The aim of this tutorial is to describe how you can use the functions provided by Stripeline to perform a complete simulation of the LSPE/STRIP experiment.

Caution: this page contains some syntax that has been superseded. Refer to the file examples/e2e_simulation.jl for an updated version of this example that runs under Julia 1.6.

So far, the simulation includes:

  • simulation of the telescope scanning the sky

  • simulation of noise (white and 1/f)

  • production of a tod

  • production of a map by using the destriping technique

Two examples will be presented:

  1. a simple case, in which we produce and analyze a very small TOD (1 day observation). You should refer to this case if you want to use a Jupyter Notebook to perform preliminary studies (since you cannot use MPI in a notebook).

  2. a more general and realistic case, suitable also for the production of large TODs. In this case it will be necessary to use MPI functions.

1. Simple Case: small TOD

  1. First of all, you should import the following packages:
import Healpix
import Random
import CorrNoise
import Stripeline
const Sl = Stripeline
using FITSIO

In this simple case we can avoid using MPI, but we need the following line:

comm = missing

This is because some of the functions we will use (e.g., the destripe function) require the MPI communicator as input parameter.
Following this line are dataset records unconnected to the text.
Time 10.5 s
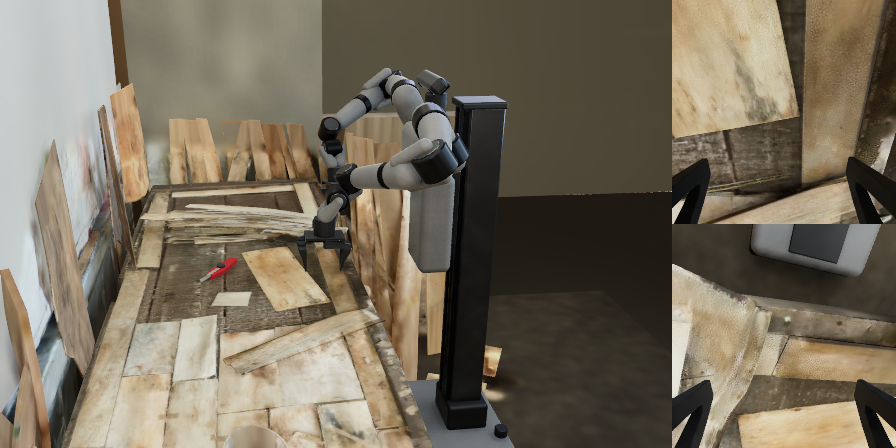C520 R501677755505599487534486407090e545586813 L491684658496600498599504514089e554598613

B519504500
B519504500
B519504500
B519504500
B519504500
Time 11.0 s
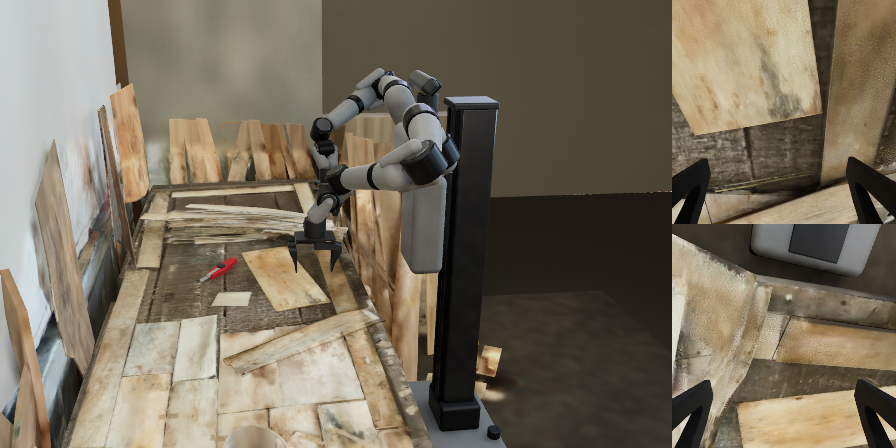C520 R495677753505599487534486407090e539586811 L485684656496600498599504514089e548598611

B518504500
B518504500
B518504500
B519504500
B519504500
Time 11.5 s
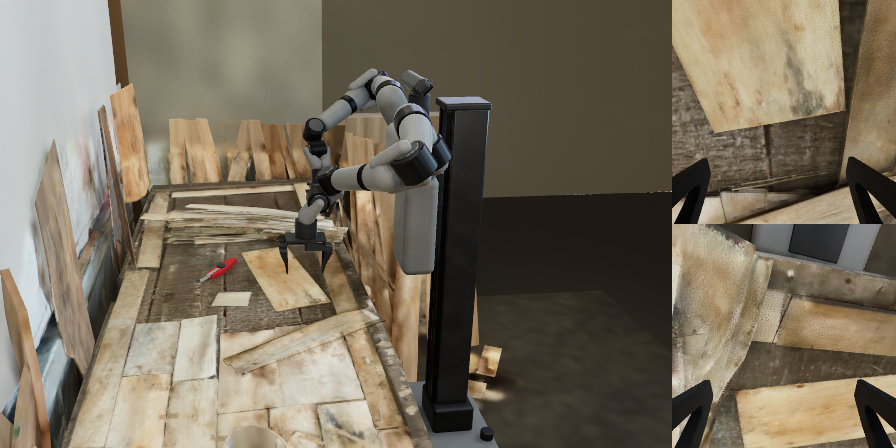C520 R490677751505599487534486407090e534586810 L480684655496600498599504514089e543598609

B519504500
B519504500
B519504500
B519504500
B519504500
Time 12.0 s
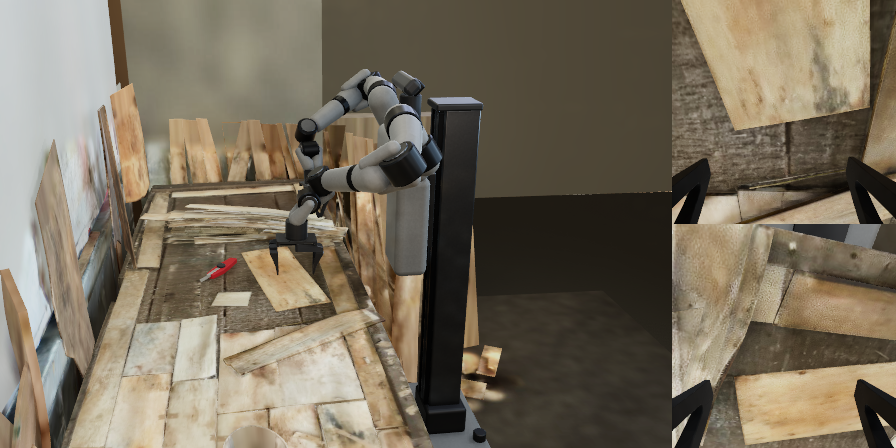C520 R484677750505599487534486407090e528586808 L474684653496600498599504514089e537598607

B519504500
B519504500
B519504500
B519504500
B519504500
  1. Then, you can start by setting the simulation parameters:

  • the number of days of observation

  • the number of polarimeters to simulate

  • the sampling frequency (Hz)

  • the length of 1/f baselines (s) as input for the destriper

  • the NSIDE you prefer for your output map

  • the temperature of the sky signal (K)

  • the temperature of the atmosphere (K)
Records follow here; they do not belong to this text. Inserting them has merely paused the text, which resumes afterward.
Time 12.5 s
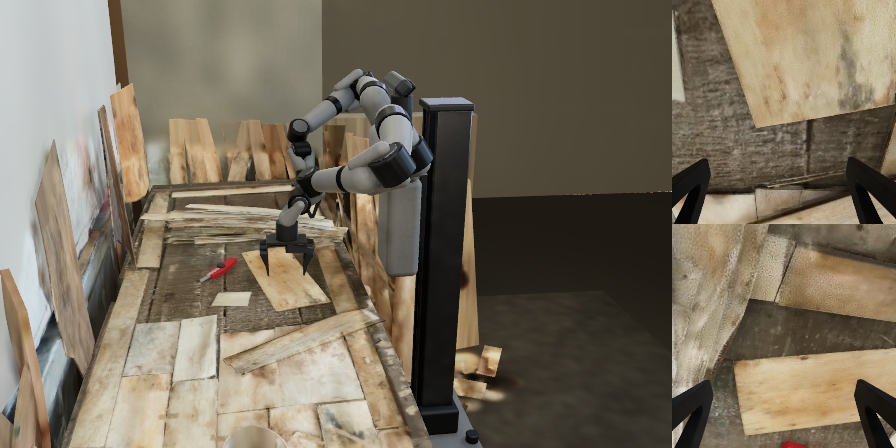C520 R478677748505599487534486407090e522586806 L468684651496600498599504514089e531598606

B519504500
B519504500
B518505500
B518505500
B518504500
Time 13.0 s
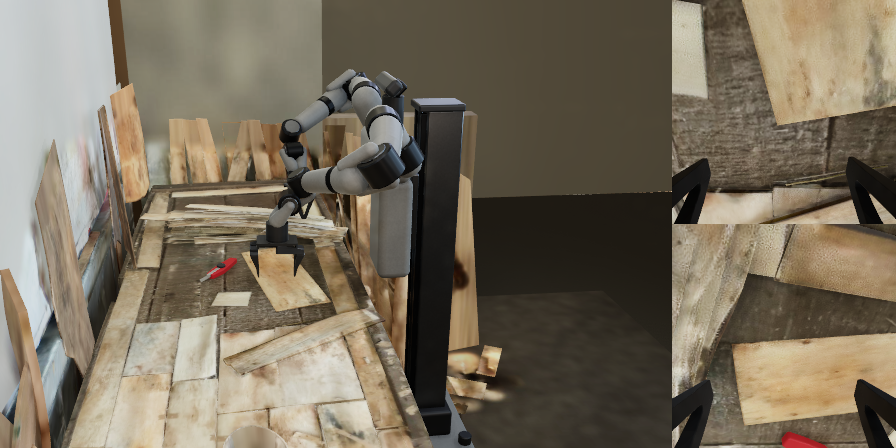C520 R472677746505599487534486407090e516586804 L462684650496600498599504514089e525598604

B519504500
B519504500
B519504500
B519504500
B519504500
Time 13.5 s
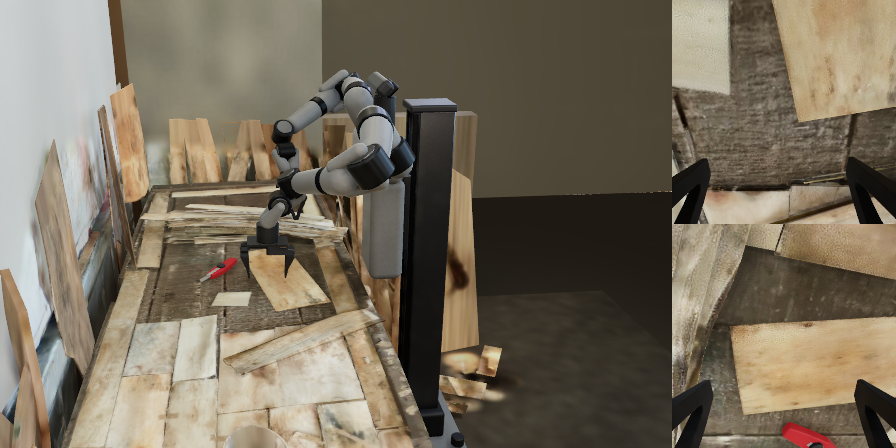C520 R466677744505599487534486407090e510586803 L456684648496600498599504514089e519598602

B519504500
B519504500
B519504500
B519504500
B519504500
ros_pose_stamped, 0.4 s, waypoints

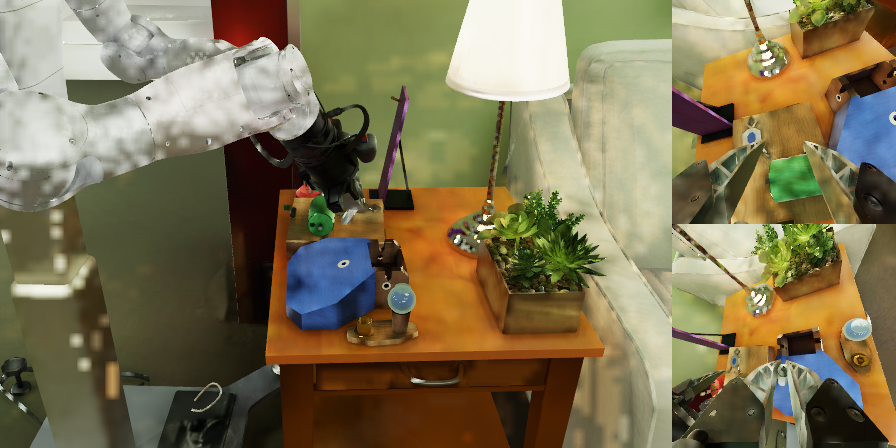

  • the temperature of the telescope (K)

  • the noise temperature of the polarimeters (K)

  • the knee frequency of the polarimeters (Hz)

  • the bandwidth of the polarimeters (Hz)

N.B. In the current version of the simulation we consider all polarimeters identical in properties.

#Simulation parameters

days_of_observation = 1
num_of_polarimeters = 1
baseline_length_s = 10  
fsamp_hz = 40
NSIDE = 256

tcmb_k = 3
tatm_k = 15
ttel_k = 3
tnoise_k = 35
fknee_hz = 0.01
β_hz = 7e9
  1. At this point, you can compute some parameters we will need later: the total observation time (in s), the integration time, the total system temperature and the receiver sensitivity.
total_time = days_of_observation * 24 * 3600
tsys_k = tnoise_k + tatm_k + ttel_k + tcmb_k
τ_s = 1 / fsamp_hz
σ_k = (tsys_k / sqrt(β_hz * τ_s))
  1. Open now the input map, that is to say the sky you want to scan with your instrument. You can find two example input maps (with two different resolutions) here.

Those maps have been produced with PySM and are specific for the STRIP case: they are 43 GHz maps of polarized emission only (cmb, synchrotron and dust). If you want to produce your own input map, you can use this python script.

inputmap = Healpix.readMapFromFITS(raw"PySM_inputmap_nside256.fits", 2 , Float64)
inputmap_resol = inputmap.resolution

resol = Healpix.Resolution(NSIDE) #desired resolution for output map
num_of_pixels = resol.numOfPixels
  1. You can now scan the input map according to your scanning strategy, thus producing the pure signal "sky TOD". In this case, we use the nominal scanning strategy for STRIP (Tenerife latitude, 20° of elevation angle, 1 RPM)
#Generate sky tod

times = 0:τ_s: (total_time-τ_s)
(dirs, ψ) = Sl.genpointings([0., 0., 1.], times; latitude_deg=28.29) do time_s
    return (0.0, deg2rad(20.0), Sl.timetorotang(time_s, 1.))
end

pix_idx_inputmap = Healpix.ang2pixRing.(Ref(inputmap_resol), dirs[:, 1], dirs[:, 2])
pix_idx = Healpix.ang2pixRing.(Ref(resol), dirs[:, 1], dirs[:, 2])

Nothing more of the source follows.